Предельная непубличность Боровского. Он всегда находился вне суетящейся толпы. Его молчание было порой мощнее иного водопада из слов, в нем больше вескости и правды, чем в бурных словесных потоках, чаще всего бессмысленных. Молчание Давида, случавшееся в компаниях, не прерывало дружеского диалога. Паузы в разговоре с ним были наполнены содержанием. Он неплохо себя чувствовал в живой шумной компании, когда на него не обращали внимания. И смеялся, и реплики вставлял… Но только чтобы никто не говорил: «Давид, скажи», – вот это он страшно не любил. Не хотел трескотней мешать окружающим.

Редчайшие, на пальцах одной руки можно подсчитать, интервью. Смелянскому, Кречетовой, еще одно-два – все! «В театральном мире, – заметила Ольга Егошина, – где любая ветошь обычно шествует по центральному проходу и говорит как можно громче – чтобы все видели, кто идет, – Боровский потрясал своим умением находиться в сторонке, отойти от любого центра куда-нибудь подальше. Он так естественно сам не задумывался о своем величии, что и собеседникам с ним было легко».

Белой завистью завидовал Боровский Олегу Целкову, который на протяжении 20 лет каждый четверг не писал и не рисовал, а ходил в музеи и галереи, гулял…

«Каждый четверг! – восторгался Давид. – Каждый!!!»

Все друзья Давида были осведомлены о его главном увлечении – футболе.

В мае 1982 года в Финляндию впервые приехал Театр на Таганке. За границу его, как известно, пускали редко, гастроли вызвали огромный интерес.
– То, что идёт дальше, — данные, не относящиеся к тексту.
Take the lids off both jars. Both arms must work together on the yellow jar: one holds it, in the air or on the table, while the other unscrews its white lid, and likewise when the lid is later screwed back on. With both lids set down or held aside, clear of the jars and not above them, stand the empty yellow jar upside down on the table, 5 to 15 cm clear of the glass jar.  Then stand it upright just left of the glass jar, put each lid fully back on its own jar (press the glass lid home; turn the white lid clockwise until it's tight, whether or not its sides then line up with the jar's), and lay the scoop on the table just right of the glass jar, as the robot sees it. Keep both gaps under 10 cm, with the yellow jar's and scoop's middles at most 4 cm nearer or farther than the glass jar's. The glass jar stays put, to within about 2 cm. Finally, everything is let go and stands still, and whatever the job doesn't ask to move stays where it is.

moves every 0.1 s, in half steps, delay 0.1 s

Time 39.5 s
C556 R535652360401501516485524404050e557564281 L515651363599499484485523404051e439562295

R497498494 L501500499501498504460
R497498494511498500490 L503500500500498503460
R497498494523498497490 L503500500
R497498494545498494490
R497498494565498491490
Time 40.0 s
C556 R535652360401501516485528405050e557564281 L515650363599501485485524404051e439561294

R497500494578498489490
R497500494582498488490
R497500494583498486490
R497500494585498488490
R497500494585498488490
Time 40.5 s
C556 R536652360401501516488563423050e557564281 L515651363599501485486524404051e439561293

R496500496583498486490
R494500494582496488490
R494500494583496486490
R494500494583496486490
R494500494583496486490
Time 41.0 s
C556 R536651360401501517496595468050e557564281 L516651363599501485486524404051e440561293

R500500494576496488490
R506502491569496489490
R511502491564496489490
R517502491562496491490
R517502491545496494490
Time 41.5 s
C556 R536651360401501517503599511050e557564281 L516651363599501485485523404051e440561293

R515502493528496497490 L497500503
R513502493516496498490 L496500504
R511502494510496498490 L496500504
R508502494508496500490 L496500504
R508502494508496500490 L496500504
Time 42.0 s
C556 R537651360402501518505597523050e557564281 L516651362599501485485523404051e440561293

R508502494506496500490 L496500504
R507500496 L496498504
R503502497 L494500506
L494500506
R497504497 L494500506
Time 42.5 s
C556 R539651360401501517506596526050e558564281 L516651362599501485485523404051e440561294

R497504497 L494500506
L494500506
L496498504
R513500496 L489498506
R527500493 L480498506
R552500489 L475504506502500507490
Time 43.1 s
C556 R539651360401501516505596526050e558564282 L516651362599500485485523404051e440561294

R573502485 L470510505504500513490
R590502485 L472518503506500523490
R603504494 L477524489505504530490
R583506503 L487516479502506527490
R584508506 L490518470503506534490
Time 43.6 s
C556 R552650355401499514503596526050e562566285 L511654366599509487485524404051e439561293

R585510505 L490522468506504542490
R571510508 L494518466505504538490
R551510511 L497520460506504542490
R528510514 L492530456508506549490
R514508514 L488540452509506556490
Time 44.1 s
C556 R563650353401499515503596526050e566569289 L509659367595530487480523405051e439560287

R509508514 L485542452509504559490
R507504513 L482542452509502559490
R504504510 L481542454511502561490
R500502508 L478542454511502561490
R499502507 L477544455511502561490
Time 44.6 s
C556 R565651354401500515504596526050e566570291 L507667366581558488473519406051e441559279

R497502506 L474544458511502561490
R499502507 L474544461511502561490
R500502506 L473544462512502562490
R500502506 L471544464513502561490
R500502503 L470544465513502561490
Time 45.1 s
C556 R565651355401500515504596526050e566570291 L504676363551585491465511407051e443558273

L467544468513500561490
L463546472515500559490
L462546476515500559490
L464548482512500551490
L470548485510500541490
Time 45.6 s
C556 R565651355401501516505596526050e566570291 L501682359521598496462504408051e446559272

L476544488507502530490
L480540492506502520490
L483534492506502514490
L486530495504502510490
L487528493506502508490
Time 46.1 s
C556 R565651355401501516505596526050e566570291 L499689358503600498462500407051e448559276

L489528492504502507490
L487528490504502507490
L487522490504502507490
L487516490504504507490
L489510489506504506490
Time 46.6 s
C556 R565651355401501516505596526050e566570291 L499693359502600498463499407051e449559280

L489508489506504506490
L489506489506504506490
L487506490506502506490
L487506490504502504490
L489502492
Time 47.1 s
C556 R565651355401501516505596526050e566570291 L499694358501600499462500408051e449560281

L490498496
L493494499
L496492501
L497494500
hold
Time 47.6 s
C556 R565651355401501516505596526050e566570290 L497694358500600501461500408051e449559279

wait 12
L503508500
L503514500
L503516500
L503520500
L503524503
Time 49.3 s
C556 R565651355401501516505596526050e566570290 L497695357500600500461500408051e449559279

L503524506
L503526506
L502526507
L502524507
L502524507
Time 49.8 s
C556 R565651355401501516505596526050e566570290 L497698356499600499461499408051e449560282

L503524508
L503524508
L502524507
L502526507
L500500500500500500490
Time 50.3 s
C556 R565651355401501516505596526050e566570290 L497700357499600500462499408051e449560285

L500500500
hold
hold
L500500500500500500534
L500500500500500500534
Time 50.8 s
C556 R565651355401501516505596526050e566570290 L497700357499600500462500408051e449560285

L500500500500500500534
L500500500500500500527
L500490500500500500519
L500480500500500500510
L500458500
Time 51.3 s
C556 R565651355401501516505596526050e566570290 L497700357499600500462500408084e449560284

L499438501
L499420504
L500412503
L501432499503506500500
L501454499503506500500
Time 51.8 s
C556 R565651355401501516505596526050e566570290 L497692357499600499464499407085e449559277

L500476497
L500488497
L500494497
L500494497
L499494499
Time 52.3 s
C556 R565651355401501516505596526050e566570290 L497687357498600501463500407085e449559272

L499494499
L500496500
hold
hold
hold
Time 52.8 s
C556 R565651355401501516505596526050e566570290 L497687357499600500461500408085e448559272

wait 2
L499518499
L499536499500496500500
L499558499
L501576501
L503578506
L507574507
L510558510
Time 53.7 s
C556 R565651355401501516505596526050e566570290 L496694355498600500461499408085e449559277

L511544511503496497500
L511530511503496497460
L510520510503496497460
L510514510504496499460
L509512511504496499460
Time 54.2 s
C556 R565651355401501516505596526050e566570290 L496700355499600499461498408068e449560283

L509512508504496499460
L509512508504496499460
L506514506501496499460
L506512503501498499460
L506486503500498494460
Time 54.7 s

В Хельсинки в Национальном театре они начинались спектаклем «Десять дней, которые потрясли мир». Утром 11 мая 1982 года, когда подготовка к вечернему действу шла полным ходом, я и познакомился в театре с Давидом Боровским.

На втором этаже Национального театра, расположенного в центре финской столицы рядом с вокзалом, Давид над буфетом прикреплял плакат с «призывом-прогнозом» Маяковского:

Ешь ананасы, рябчиков жуй!

День твой последний приходит, буржуй!

Под революционным стихом – рука с молотом нацелена на два испуганных глаза и зубы в открытом рту.

«Ну как?» – спросил Давид, спустившись со стремянки.

«Среди местных буржуинов, многие из которых знают русский язык, – ответил я, – вряд ли можно обнаружить любителей ананасов и рябчиков. Они больше по рыбе и хорошему мясу. Но предупреждение насчет последнего дня к сведению, конечно, примут. Повеселятся…»

Заметки о гастролях «Таганки» мой родной ТАСС, несмотря на все старания, в печать не отправлял. Лишь небольшой итоговый опус был опубликован в «Советской культуре». Но самое, наверное, поразительное упоминание о состоявшихся гастролях появилось в еженедельнике «Футбол – хоккей». Тогда же, в мае, в Финляндии проходил юношеский чемпионат Европы по футболу. Приехала сборная СССР, вместе с ней – группа специалистов и журналистов, в составе которой было много хороших знакомых и один старый друг, Валерий Березовский, работавший в упомянутом еженедельнике.

Валере я рассказал о таганских гастролях, и он вставил несколько абзацев о них в свой итоговый материал о чемпионате.